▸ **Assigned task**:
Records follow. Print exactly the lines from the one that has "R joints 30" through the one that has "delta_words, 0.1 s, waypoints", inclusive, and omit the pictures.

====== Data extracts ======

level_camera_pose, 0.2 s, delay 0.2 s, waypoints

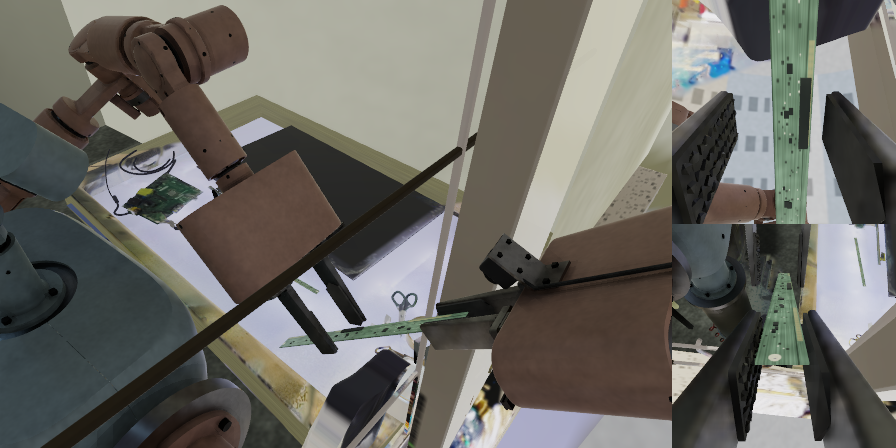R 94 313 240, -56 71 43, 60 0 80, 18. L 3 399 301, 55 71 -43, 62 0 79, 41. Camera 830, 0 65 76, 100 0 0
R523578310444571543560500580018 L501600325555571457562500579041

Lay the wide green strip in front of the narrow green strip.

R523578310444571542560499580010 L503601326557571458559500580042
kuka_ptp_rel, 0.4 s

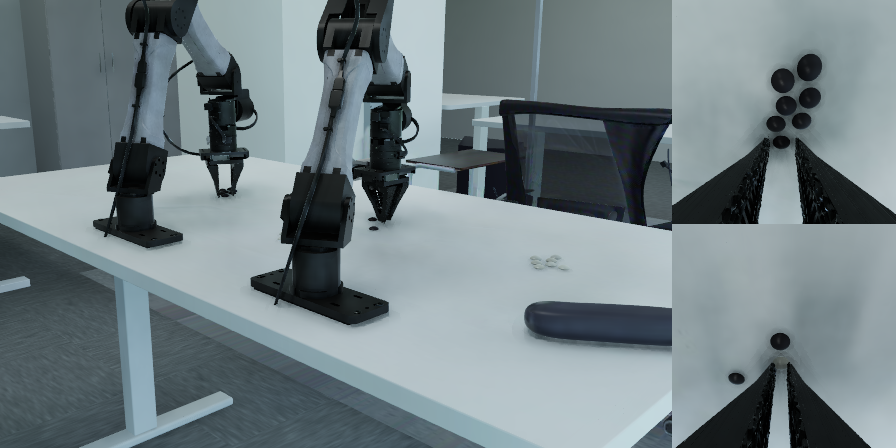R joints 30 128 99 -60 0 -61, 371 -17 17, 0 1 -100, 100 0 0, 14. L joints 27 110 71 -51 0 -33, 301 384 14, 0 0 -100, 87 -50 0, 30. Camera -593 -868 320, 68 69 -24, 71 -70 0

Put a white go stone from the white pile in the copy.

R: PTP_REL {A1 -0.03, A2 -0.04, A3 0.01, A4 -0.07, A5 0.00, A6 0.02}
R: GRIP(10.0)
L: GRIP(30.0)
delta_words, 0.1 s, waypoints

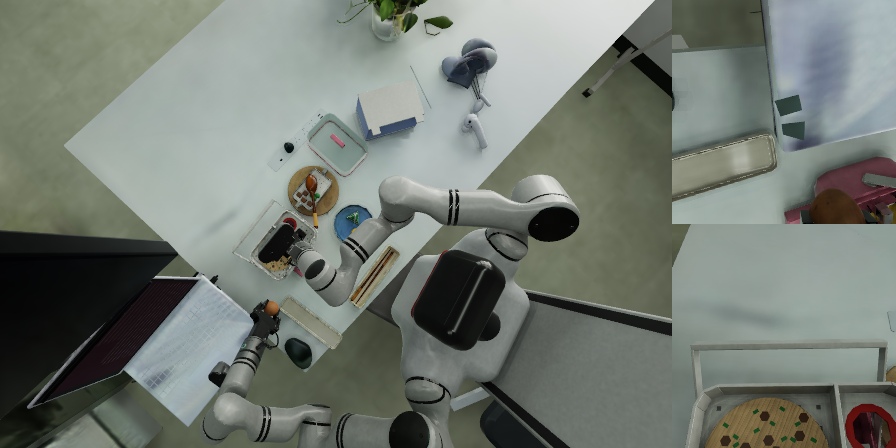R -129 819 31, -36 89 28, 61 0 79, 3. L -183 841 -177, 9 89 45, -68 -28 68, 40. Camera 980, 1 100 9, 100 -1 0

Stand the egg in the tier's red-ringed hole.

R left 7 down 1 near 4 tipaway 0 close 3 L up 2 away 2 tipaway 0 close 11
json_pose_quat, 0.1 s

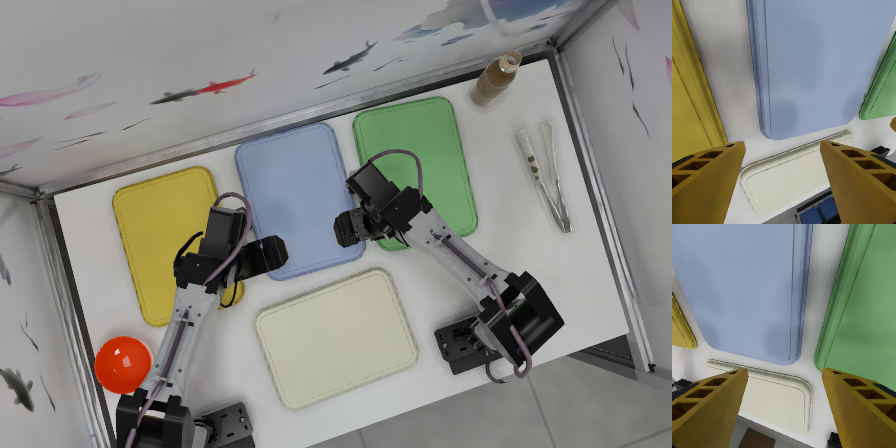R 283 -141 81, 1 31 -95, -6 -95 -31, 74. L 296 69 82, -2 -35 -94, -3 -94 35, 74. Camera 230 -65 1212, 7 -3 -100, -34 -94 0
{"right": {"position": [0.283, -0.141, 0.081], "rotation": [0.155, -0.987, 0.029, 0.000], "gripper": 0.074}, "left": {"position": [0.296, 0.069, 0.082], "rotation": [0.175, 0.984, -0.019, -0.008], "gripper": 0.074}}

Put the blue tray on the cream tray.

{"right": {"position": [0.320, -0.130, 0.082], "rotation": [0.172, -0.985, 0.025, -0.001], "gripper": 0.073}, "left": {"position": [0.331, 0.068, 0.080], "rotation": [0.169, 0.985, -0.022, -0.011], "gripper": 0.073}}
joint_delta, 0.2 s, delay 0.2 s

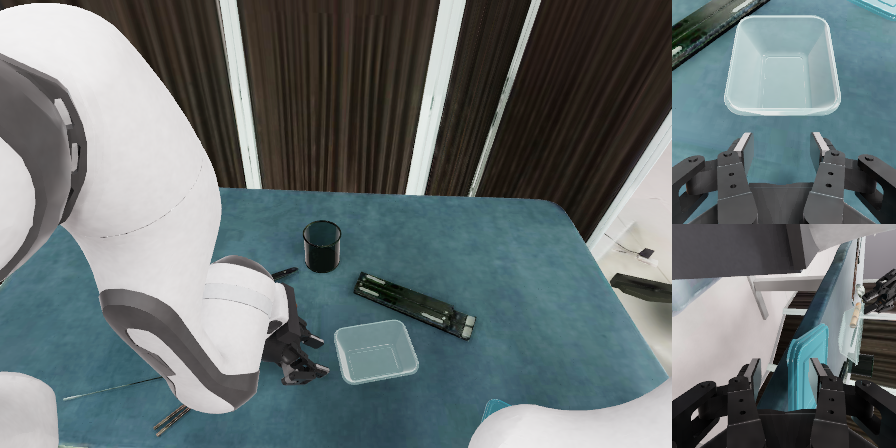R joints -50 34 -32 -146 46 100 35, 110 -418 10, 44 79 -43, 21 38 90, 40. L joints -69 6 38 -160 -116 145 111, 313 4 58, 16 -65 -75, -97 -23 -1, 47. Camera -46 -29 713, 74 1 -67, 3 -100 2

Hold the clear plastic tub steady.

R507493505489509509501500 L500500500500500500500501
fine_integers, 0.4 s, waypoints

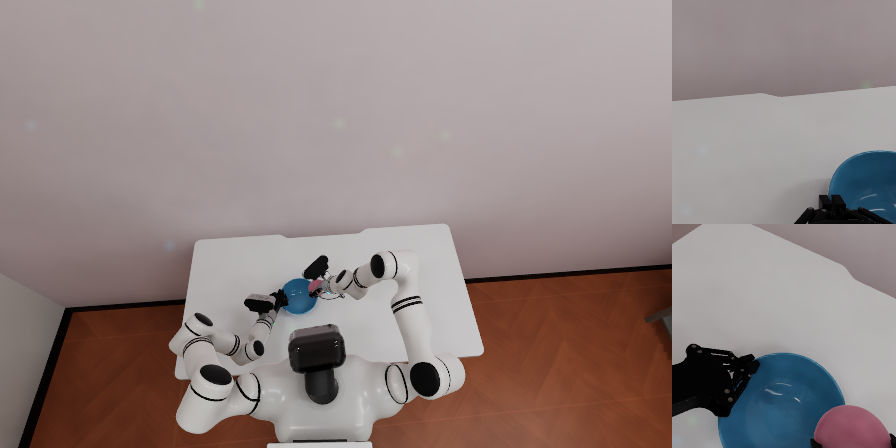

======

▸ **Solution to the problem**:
R joints 30 128 99 -60 0 -61, 371 -17 17, 0 1 -100, 100 0 0, 14. L joints 27 110 71 -51 0 -33, 301 384 14, 0 0 -100, 87 -50 0, 30. Camera -593 -868 320, 68 69 -24, 71 -70 0

Put a white go stone from the white pile in the copy.

R: PTP_REL {A1 -0.03, A2 -0.04, A3 0.01, A4 -0.07, A5 0.00, A6 0.02}
R: GRIP(10.0)
L: GRIP(30.0)
delta_words, 0.1 s, waypoints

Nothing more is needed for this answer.